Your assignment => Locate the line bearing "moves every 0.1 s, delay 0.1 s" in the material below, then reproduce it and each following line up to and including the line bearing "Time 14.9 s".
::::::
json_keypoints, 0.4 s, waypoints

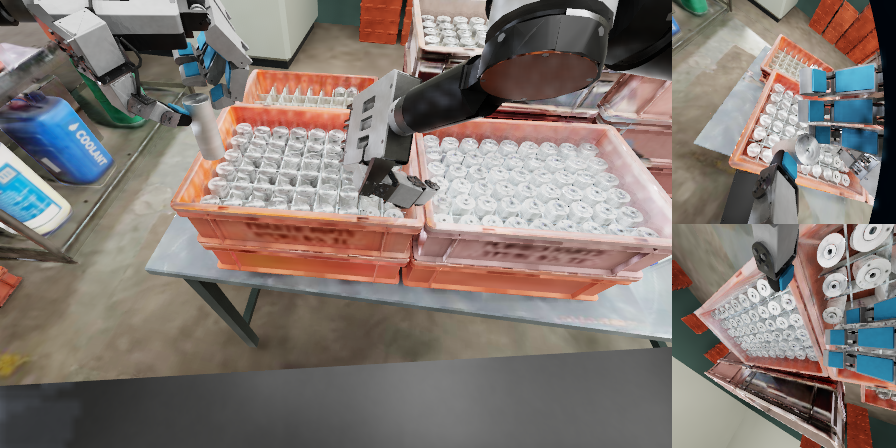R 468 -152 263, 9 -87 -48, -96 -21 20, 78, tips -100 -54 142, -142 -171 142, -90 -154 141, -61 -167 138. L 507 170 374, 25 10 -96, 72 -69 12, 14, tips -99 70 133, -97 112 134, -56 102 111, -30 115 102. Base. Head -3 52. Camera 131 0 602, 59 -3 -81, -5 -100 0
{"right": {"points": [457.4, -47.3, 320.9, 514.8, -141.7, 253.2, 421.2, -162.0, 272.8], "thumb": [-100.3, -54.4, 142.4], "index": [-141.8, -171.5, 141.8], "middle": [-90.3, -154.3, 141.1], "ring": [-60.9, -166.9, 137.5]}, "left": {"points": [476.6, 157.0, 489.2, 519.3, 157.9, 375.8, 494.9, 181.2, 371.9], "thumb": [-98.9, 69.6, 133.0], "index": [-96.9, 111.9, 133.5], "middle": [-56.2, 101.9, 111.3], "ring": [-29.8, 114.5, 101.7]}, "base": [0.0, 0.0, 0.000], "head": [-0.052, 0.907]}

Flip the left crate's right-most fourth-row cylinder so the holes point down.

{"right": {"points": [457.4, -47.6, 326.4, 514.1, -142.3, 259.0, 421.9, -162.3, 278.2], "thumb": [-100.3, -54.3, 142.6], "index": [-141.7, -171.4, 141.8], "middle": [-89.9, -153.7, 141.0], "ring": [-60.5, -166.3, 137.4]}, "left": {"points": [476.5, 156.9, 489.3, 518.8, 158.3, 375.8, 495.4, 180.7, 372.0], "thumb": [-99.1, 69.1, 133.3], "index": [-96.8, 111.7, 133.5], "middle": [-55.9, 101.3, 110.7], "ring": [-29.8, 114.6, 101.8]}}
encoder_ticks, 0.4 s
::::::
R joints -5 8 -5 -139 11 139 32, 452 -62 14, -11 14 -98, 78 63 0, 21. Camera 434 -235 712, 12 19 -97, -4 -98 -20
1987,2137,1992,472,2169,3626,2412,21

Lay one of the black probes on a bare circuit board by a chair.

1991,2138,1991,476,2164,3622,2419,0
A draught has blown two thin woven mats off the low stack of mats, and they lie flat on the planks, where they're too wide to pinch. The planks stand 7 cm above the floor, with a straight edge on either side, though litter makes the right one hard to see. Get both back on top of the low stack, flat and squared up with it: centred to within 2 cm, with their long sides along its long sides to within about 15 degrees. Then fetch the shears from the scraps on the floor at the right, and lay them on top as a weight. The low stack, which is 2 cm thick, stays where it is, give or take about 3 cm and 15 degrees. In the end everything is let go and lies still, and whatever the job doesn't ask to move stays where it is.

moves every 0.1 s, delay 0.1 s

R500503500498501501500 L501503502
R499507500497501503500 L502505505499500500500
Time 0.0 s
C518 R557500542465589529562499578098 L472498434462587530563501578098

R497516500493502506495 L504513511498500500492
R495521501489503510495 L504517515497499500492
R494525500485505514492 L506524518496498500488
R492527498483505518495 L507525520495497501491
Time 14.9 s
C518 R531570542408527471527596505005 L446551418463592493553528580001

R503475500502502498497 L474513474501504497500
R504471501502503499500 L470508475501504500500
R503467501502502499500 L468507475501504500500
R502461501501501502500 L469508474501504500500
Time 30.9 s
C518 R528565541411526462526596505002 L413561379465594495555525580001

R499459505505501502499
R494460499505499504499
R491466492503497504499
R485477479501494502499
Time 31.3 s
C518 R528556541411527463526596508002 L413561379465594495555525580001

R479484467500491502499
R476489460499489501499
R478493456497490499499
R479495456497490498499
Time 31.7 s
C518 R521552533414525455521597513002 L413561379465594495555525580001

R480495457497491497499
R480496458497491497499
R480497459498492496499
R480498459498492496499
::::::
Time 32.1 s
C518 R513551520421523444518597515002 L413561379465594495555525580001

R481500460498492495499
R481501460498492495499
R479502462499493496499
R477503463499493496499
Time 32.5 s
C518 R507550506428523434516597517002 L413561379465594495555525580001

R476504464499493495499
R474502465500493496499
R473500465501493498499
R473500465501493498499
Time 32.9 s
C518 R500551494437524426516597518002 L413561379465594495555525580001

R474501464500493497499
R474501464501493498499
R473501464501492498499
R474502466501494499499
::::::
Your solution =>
moves every 0.1 s, delay 0.1 s

R500503500498501501500 L501503502
R499507500497501503500 L502505505499500500500
Time 0.0 s
C518 R557500542465589529562499578098 L472498434462587530563501578098

R497516500493502506495 L504513511498500500492
R495521501489503510495 L504517515497499500492
R494525500485505514492 L506524518496498500488
R492527498483505518495 L507525520495497501491
Time 14.9 s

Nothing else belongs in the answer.